なお、クロロプレン系重合体B中の2,3-ジクロロ-1,3-ブタジエン単量体単位の含有率は、クロロプレン系重合体Bを含むラテックスを凍結乾燥させて得たクロロプレン系重合体Bの熱分解ガスクロマトグラフを測定することで求めることができる。
<熱分解ガスクロマトグラフの測定>
熱分解ガスクロマトグラフは以下の測定条件で実施できる。
・使用カラム:DB-5 0.25mmφ×30m(膜厚1.0μm)
・カラム温度:50℃→10℃/min→120℃→25℃/min→300℃
・注入口温度:270℃
・検出器温度:280℃
・試料量:0.05mg
【0125】
(クロロプレン系ブロック共重合体A、クロロプレン系重合体Bのトルエン可溶分の分子量)
クロロプレン系ブロック共重合体Aを含むラテックス、及び、クロロプレン系重合体Bを含むラテックスを凍結乾燥させることにより得られた乾燥物20mgをトルエン20mlに12時間以上溶解させてゾルを分離させた。その後、分離したゾルをTHF溶液20mlに溶解することで試料を得て、下記の条件でゲル浸透クロマトグラフィー(GPC)測定を行った。重量平均分子量(Mw)の算出は、ポリスチレン換算で求めた。

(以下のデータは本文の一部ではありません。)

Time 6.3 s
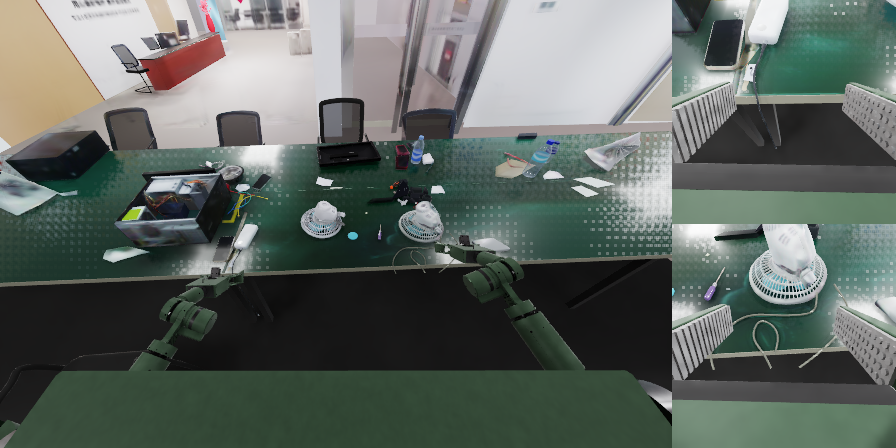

測定装置:東ソー株式会社製、ゲル浸透クロマトグラフ(HLC-8320)
カラム:東ソー株式会社製、TSKgel GMHHR-Hを3本直列
検出:示差屈折率
溶媒:テトラヒドロフラン
検量線:標準ポリスチレン(PS)を用いて作成
【0126】
(トルエン不溶分)
クロロプレン系ブロック共重合体Aを含むラテックス、及び、クロロプレン系重合体Bを含むラテックスを凍結乾燥し、精秤した。得られた凍結乾燥後の質量をXgとした。凍結乾燥後のラテックスを、コニカルビーカーに入れて、23℃で16時間、トルエンで溶解した(ラテックスとトルエンの合計100質量%に対し、ラテックスが0.6質量%となるように調整)。得られたクロロプレン系重合体ラテックスとトルエンの混合物から、遠心分離機を使用し、さらに200メッシュの金網を使用して、ゲル分を分離した。得られたゲル分を風乾後、110℃雰囲気下で、1時間乾燥し、精秤した。乾燥後のゲル分の質量をYgとした。以下の式に従って、トルエン不溶分を算出した。結果を表1に示す。
トルエン不溶分=Y/X×100(%)
【0127】
<浸漬成形体(フィルム)の作製>
(混合クロロプレン系重合体ラテックス組成物の調製)
陶器製ボールミルを用いて、老化防止剤(OMNOVA SOLUTIONS社製、商品名:Wingstay-L)2質量部、β-ナフタレンスルホン酸ホルマリン縮合物のナトリウム塩(花王株式会社製、商品名:デモールN)0.1質量部、及び、水3.2質量部を20℃で16時間混合することにより固形分濃度40質量%の水分散液を調製した。上述の各実施例で得られた混合クロロプレン系重合体ラテックス中のクロロプレン系ブロック共重合体A及びクロロプレン系重合体Bの合計100質量部(固形分換算)にこの水分散液の固形分2.1質量部を混合した後、水を加えて全体の固形分濃度を30質量%に調整することにより成形用クロロプレン系重合体ラテックス組成物を作製した。
【0128】
(フィルムの作製)
外径50mmの陶器製の筒を、水62質量部、硝酸カリウム四水和物35質量部、及び炭酸カルシウム3質量部を混合した凝固液に1秒間浸して取り出した。4分間乾燥させた後、上記で調製したラテックスに2分間浸した。その後45℃の流水で1分間洗浄し、130℃で30分間熱処理して水分を除去し、引張試験用のフィルム(140×150mm、厚み:0.2mm)を作製した。
【0129】
(物性の評価)
作製したフィルムを、130℃で30分間熱処理した後にJIS K 6251に基づき100%伸長時モジュラス、破断時引張強さ及び破断時伸びを測定した。結果を表3及び4に示す。なお、比較例4では、円筒から剥離可能な強度をもったフィルムの作製ができなかった。